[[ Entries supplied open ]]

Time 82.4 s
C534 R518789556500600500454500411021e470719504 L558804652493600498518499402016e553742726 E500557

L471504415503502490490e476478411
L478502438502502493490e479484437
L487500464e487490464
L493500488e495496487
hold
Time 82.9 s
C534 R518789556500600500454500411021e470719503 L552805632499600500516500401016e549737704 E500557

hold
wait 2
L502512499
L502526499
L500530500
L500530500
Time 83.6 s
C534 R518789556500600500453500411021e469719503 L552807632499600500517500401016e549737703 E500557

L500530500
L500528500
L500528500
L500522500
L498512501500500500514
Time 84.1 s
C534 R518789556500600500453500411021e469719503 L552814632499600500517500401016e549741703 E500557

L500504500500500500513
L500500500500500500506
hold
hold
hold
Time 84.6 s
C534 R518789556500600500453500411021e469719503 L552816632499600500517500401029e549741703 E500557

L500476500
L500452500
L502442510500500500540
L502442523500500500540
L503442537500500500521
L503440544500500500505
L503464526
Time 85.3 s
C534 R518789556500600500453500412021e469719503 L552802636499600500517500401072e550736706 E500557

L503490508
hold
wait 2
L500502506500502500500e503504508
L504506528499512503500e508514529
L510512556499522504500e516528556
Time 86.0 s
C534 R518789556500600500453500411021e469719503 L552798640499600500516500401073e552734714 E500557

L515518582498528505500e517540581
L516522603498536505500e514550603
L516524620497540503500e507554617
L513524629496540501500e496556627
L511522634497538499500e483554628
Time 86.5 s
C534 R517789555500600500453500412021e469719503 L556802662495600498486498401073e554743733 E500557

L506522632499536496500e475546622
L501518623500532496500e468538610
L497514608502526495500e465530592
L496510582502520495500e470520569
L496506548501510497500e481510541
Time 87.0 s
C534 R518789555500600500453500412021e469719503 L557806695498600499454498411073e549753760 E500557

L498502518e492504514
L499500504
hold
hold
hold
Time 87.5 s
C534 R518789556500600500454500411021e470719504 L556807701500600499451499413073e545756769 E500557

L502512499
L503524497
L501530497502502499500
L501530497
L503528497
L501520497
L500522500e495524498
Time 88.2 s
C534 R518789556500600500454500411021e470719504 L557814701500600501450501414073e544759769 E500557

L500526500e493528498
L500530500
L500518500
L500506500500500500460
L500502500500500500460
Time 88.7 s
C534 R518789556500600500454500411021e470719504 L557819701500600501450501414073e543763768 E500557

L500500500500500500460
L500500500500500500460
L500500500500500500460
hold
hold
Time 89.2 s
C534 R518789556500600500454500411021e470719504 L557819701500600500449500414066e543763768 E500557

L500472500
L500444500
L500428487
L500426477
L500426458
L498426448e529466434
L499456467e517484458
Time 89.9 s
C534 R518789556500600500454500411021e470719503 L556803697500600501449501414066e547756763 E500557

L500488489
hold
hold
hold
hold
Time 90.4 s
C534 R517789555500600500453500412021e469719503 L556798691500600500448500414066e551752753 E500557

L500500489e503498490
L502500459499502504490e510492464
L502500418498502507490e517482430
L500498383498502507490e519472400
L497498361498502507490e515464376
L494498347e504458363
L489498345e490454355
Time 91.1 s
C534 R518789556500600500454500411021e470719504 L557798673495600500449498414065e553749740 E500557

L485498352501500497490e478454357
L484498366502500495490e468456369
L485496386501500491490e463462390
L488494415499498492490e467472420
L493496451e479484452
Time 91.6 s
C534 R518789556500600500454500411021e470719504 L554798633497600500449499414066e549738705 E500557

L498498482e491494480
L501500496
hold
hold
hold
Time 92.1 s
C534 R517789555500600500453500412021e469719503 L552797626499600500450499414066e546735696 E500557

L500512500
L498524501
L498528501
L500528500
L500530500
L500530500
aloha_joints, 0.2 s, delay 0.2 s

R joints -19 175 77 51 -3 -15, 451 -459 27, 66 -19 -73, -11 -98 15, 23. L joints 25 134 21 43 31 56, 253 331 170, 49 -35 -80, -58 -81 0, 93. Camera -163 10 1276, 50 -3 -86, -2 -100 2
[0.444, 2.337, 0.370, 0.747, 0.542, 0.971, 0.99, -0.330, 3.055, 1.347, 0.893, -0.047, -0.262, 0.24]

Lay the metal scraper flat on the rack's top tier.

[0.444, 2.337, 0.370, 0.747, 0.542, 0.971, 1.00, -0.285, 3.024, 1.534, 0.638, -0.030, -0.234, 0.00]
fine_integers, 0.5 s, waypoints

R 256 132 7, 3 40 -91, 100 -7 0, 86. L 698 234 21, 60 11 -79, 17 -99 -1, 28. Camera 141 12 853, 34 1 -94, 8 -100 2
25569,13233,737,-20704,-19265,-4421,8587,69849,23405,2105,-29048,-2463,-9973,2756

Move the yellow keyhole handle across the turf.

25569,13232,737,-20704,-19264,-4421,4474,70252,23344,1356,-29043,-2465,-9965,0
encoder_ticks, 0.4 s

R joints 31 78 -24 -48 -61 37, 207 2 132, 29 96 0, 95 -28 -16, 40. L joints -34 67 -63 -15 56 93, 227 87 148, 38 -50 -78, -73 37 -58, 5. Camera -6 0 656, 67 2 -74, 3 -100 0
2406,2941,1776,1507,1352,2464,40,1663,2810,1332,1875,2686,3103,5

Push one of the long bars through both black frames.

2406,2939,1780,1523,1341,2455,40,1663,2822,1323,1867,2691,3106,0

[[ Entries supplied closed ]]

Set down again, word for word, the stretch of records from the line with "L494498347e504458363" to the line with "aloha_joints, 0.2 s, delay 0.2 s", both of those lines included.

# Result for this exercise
L494498347e504458363
L489498345e490454355
Time 91.1 s
C534 R518789556500600500454500411021e470719504 L557798673495600500449498414065e553749740 E500557

L485498352501500497490e478454357
L484498366502500495490e468456369
L485496386501500491490e463462390
L488494415499498492490e467472420
L493496451e479484452
Time 91.6 s
C534 R518789556500600500454500411021e470719504 L554798633497600500449499414066e549738705 E500557

L498498482e491494480
L501500496
hold
hold
hold
Time 92.1 s
C534 R517789555500600500453500412021e469719503 L552797626499600500450499414066e546735696 E500557

L500512500
L498524501
L498528501
L500528500
L500530500
L500530500
aloha_joints, 0.2 s, delay 0.2 s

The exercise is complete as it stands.